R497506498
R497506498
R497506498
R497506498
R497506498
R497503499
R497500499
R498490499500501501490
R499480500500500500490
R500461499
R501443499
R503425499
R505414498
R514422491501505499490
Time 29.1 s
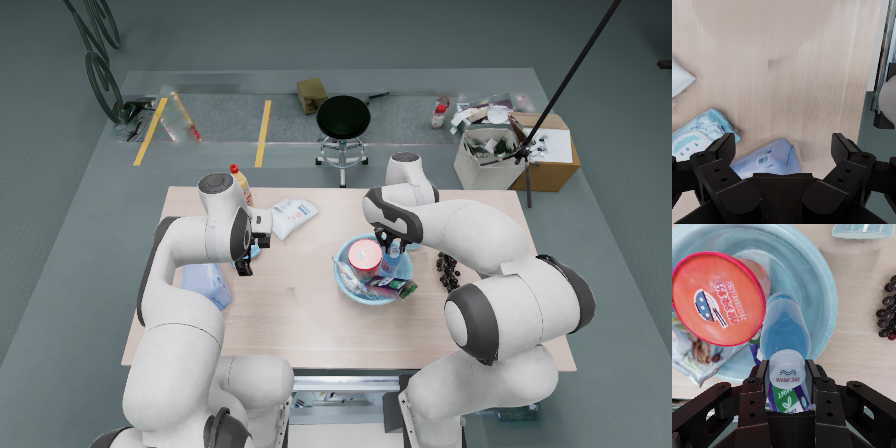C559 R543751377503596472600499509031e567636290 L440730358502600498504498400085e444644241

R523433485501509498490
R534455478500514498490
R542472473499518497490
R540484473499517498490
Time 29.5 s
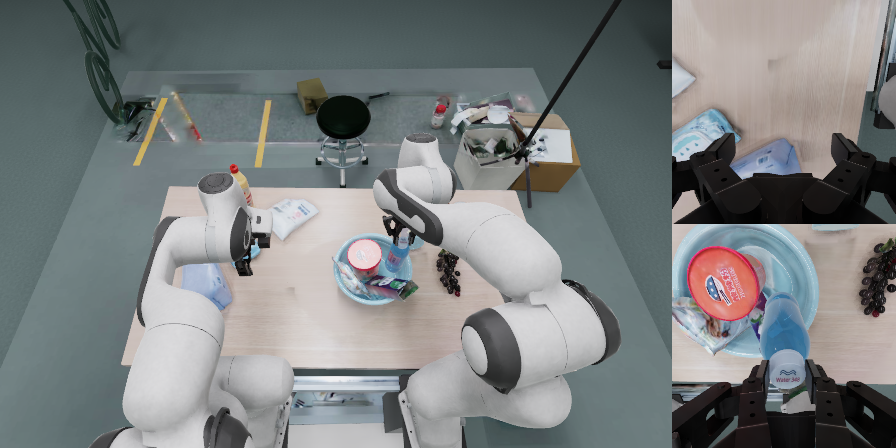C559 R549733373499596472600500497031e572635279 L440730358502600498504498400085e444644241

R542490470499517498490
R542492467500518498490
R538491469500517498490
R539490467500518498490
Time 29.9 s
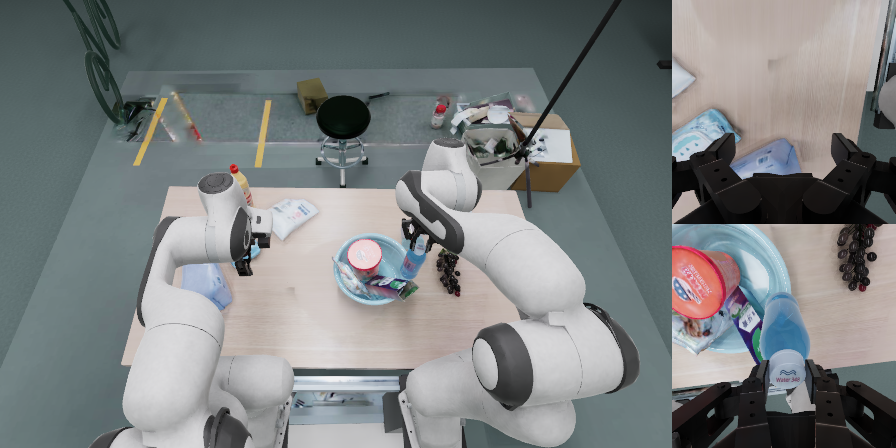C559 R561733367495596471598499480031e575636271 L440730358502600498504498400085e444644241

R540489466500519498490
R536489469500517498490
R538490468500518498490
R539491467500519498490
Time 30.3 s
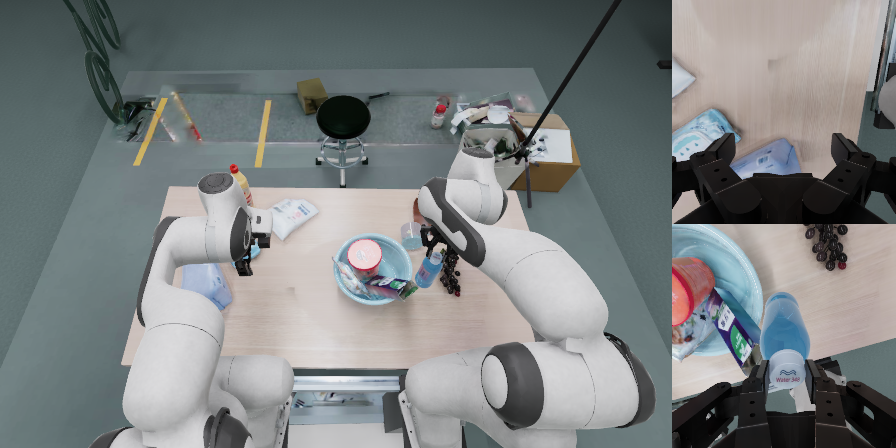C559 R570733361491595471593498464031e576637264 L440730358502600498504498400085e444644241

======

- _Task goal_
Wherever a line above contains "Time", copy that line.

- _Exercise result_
Time 29.1 s
Time 29.5 s
Time 29.9 s
Time 30.3 s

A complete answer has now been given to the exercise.